4. The parameter must not be a reference type. References to host memory are meaningless on the device. Kernel parameters are already copied to the device by the CUDA runtime. A reference would dangle because it would point into host address space. Even a reference to device memory is not valid here -- __grid_constant__ parameters must be values, not indirections.

SM_70+ Requirement Rationale

The compute_70 (Volta) minimum exists because Volta significantly rearchitected the constant memory subsystem. Pre-Volta GPUs (Maxwell, Pascal) have a more restricted constant memory subsystem with a fixed 64 KB window per kernel. Volta introduced:

Larger effective constant memory through improved caching
Per-thread-block constant buffer indexing
Hardware support for grid-wide parameter broadcasting with the new parameter cache architecture

The compiler lowers __grid_constant__ parameters to ld.const (constant-space load) PTX instructions, which rely on the Volta constant memory architecture to function correctly. On pre-Volta hardware, the constant memory hardware cannot serve this use case.

Where Validation Happens

The __grid_constant__ validation logic is spread across multiple compilation phases because the checks require different kinds of information. The type-level checks (const, reference) can be performed as soon as the attribute is applied. The context check (must be on a __global__ parameter) requires the function's execution space to be resolved. The redeclaration checks require both the old and new declarations to be available.

Phase 1: Attribute Application

Checks 1 (const), 2 (reference), and 4 (architecture) execute during attribute application, when the __grid_constant__ attribute handler runs. This handler is registered in EDG's attribute descriptor table under the kind byte for __grid_constant__. It receives the attribute node, the entity node, and the target kind. The handler inspects the parameter's type node to verify const-qualification and absence of reference semantics, and checks dword_126E4A8 against the threshold value 70.

Phase 2: Post-Declaration Validation

Check 3 (must be on __global__ parameter) executes in nv_validate_cuda_attributes (sub_6BC890). This function runs after all attributes on a declaration have been applied and resolved. It walks the function's parameter list and checks whether any parameter carries the __grid_constant__ flag (param+32 bit 1) on a non-__global__ function.

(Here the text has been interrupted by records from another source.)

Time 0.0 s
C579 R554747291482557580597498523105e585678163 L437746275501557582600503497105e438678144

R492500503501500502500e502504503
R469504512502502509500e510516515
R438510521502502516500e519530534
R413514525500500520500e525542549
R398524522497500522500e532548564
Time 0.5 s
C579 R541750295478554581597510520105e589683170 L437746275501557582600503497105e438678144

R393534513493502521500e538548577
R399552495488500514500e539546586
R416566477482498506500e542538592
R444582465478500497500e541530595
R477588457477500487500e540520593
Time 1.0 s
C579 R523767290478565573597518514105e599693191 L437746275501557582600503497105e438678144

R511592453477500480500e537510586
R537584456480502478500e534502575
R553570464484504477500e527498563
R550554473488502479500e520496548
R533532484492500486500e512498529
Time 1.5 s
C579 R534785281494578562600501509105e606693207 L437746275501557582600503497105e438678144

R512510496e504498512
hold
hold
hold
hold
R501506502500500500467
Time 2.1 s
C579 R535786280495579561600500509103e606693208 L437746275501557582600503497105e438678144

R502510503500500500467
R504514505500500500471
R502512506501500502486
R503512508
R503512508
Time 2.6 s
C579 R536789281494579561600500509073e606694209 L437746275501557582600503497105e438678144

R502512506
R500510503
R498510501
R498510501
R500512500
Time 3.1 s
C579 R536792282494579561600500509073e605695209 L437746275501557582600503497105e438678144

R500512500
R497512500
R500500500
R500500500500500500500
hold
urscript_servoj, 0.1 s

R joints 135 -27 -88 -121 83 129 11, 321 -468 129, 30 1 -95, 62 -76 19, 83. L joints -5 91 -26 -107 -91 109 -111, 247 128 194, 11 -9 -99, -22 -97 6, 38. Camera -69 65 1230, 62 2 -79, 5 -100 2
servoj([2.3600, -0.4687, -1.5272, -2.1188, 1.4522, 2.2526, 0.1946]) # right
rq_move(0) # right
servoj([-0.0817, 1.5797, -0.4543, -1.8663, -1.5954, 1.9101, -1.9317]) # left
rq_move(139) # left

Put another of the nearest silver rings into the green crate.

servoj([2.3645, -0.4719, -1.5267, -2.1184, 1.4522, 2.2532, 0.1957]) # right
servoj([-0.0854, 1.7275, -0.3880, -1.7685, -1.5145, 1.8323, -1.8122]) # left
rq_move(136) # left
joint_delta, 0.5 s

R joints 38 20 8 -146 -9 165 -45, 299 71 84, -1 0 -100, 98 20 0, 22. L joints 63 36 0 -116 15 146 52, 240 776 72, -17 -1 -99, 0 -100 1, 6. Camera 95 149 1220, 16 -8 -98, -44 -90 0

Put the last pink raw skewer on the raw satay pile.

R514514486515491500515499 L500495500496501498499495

Phase 3: Redeclaration/Template Merging

Checks 5--8 (consistency across redeclarations, template redeclarations, specializations, and explicit instantiations) execute during the declaration merging passes in class_decl.c, decls.c, and template.c. These passes compare the entity+164 bit 2 flag on corresponding parameters of the old and new declarations.

Validation Check 1: const-Qualified Type

Property	Value
Tag	`grid_constant_not_const` (at `0x848146`)
Message	`a parameter annotated with __grid_constant__ must have const-qualified type` (at `0x88d8b0`)
Severity	error
Phase	Attribute application

The parameter's type must carry the const qualifier. The check peels through the type chain, following cv-qualifier wrapper nodes (kind == 12) to reach the underlying type, then verifies the const flag is present.

The type-level check works on the same type chain navigation pattern used throughout EDG's type system:

// Conceptual logic (from the __grid_constant__ attribute handler)
type_t* ptype = param->type;
while (ptype->kind == 12)        // skip cv-qualifier wrapper nodes
    ptype = ptype->referenced;   // follow chain at type+144

if (!(ptype->cv_quals & CONST_FLAG))
    emit_error("grid_constant_not_const", param->src_loc);

If the user writes:

__global__ void kernel(__grid_constant__ int x) { ... }

cudafe++ emits grid_constant_not_const because int is not const-qualified. The correct form is:

__global__ void kernel(__grid_constant__ const int x) { ... }

Validation Check 2: No Reference Type

Property	Value
Tag	`grid_constant_reference_type` (at `0x84815e`)
Message	`a parameter annotated with __grid_constant__ must not have reference type` (at `0x88d900`)
Severity	error
Phase	Attribute application

The parameter must not be a reference (& or &&). This check fires independently of the const check -- both can fire on the same parameter.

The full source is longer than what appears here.